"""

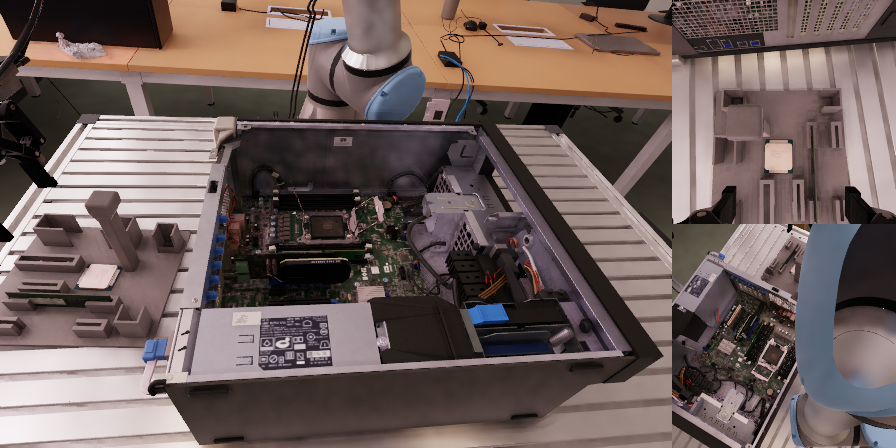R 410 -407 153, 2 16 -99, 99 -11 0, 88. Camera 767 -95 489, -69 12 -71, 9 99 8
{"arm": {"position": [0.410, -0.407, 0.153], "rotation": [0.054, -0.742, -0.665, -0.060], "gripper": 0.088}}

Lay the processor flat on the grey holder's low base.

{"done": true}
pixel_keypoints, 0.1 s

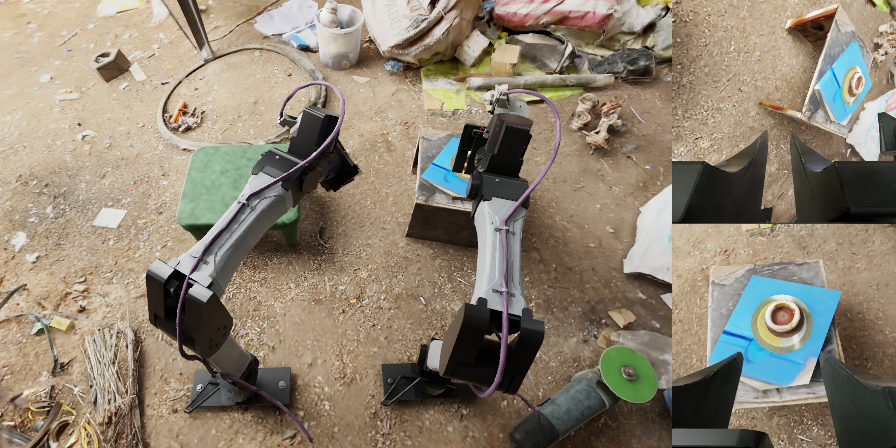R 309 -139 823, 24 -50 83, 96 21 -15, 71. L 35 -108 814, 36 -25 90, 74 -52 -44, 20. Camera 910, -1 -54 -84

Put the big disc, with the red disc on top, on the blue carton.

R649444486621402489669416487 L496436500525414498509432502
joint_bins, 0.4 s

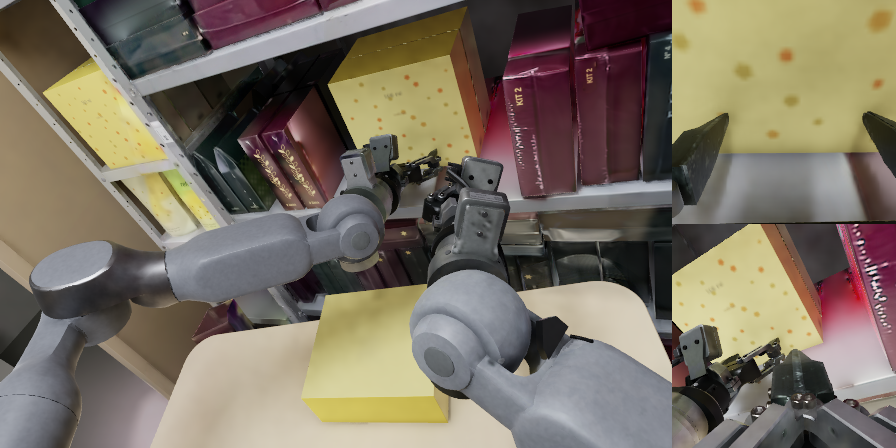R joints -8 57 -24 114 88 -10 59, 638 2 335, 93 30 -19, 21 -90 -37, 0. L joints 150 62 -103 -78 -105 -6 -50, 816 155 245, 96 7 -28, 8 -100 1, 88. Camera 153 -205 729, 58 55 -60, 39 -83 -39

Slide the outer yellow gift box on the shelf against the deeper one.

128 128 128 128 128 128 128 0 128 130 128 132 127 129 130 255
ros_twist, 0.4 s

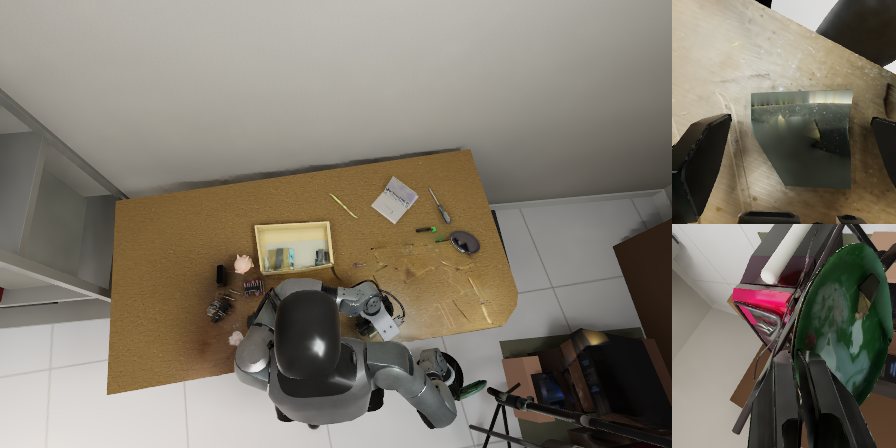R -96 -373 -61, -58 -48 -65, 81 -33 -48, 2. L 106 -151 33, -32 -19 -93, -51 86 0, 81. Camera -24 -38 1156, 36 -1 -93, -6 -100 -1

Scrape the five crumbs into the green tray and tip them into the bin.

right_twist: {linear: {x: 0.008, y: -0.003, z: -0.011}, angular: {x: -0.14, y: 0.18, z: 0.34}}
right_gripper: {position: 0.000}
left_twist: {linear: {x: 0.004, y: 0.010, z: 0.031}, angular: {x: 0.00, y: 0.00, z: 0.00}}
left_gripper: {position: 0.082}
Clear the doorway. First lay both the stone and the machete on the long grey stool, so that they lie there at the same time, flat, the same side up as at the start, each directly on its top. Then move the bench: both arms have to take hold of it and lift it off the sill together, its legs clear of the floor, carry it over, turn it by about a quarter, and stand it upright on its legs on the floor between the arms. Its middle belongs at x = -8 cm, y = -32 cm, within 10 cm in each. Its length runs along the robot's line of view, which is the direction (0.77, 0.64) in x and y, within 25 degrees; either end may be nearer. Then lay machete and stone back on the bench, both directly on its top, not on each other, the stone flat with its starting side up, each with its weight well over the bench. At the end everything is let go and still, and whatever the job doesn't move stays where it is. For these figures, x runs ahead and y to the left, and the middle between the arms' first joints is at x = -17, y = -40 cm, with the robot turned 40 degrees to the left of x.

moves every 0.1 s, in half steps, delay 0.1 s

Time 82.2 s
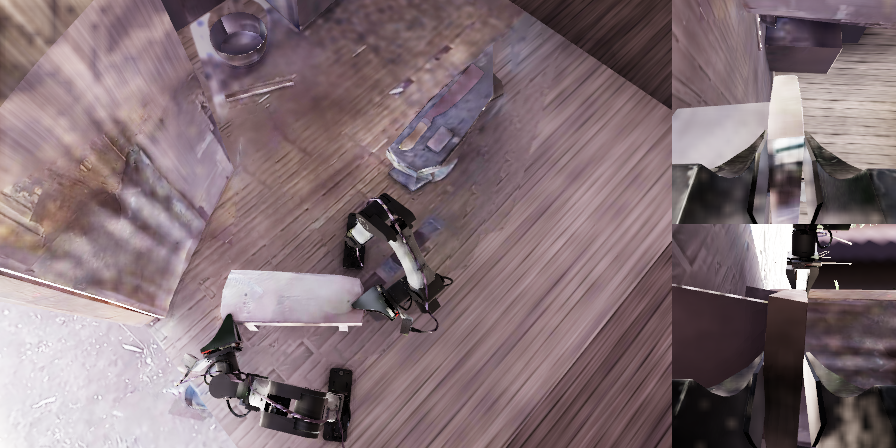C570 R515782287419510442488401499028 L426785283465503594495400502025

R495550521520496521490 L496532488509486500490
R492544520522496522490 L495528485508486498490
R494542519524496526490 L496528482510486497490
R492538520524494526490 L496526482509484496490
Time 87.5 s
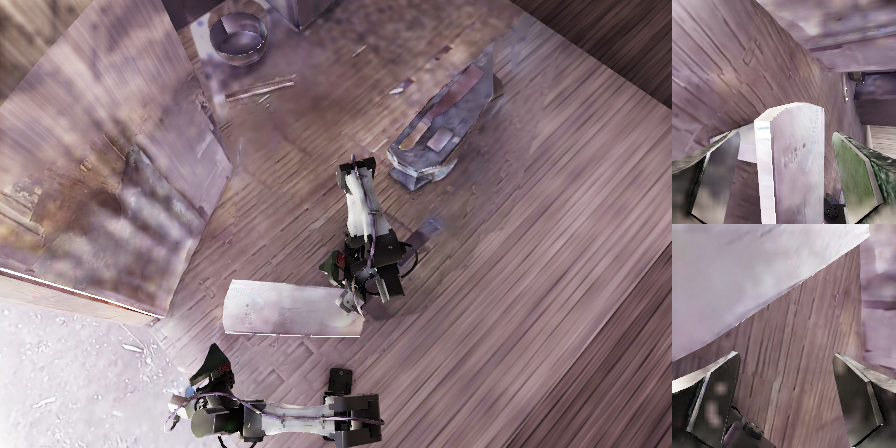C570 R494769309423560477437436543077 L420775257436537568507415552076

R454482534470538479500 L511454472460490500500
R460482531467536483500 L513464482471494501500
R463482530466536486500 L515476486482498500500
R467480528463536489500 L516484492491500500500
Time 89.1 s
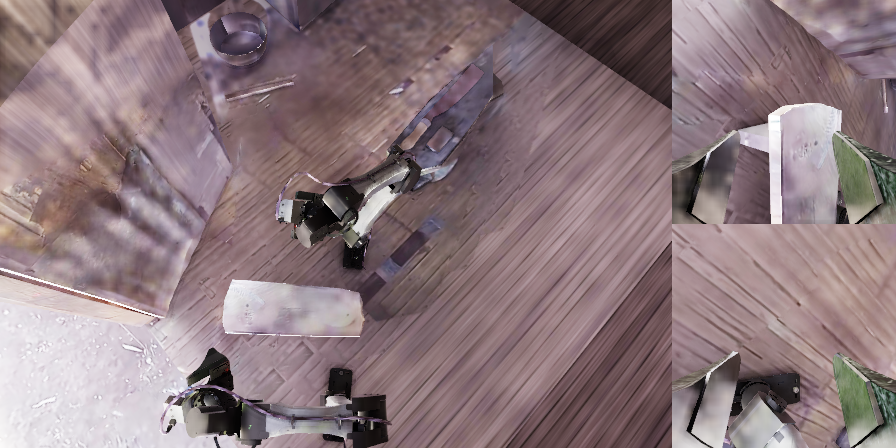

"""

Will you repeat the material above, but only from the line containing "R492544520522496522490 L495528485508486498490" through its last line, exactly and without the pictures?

R492544520522496522490 L495528485508486498490
R494542519524496526490 L496528482510486497490
R492538520524494526490 L496526482509484496490
Time 87.5 s
C570 R494769309423560477437436543077 L420775257436537568507415552076

R454482534470538479500 L511454472460490500500
R460482531467536483500 L513464482471494501500
R463482530466536486500 L515476486482498500500
R467480528463536489500 L516484492491500500500
Time 89.1 s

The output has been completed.